Department of Human Genetics, McGill University, Montreal, QC, Canada.
Department of Neurology and Neurosurgery, Montreal Neurological Institute, McGill University, Montreal, QC, Canada.
BMC Psychiatry. 2020 Feb 28;20(1):92. doi: 10.1186/s12888-020-02503-5.
Machine learning (ML) algorithms and methods offer great tools to analyze large complex genomic datasets. Our goal was to compare the genomic architecture of schizophrenia (SCZ) and autism spectrum disorder (ASD) using ML.

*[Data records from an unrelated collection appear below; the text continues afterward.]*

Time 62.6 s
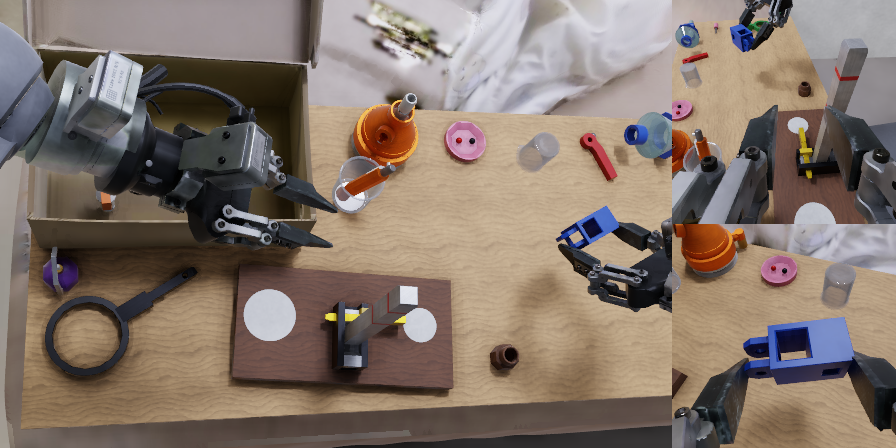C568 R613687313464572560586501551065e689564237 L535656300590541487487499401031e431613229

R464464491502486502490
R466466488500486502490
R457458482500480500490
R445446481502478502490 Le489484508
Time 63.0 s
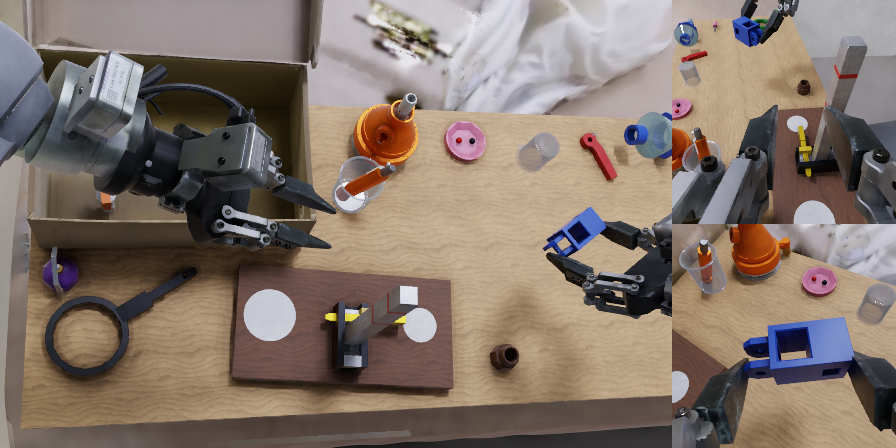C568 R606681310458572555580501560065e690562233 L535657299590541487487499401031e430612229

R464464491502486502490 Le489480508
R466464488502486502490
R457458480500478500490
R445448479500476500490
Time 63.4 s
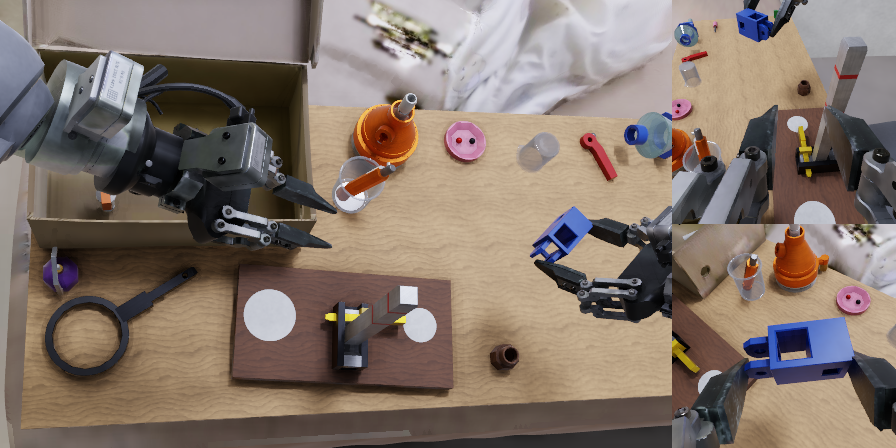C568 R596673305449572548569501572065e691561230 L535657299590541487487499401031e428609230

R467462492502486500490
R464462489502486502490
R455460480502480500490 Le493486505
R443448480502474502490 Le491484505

In this paper, we used regularized gradient boosted machines to analyze whole-exome sequencing (WES) data from individuals SCZ and ASD in order to identify important distinguishing genetic features. We further demonstrated a method of gene clustering to highlight which subsets of genes identified by the ML algorithm are mutated concurrently in affected individuals and are central to each disease (i.e., ASD vs. SCZ "hub" genes).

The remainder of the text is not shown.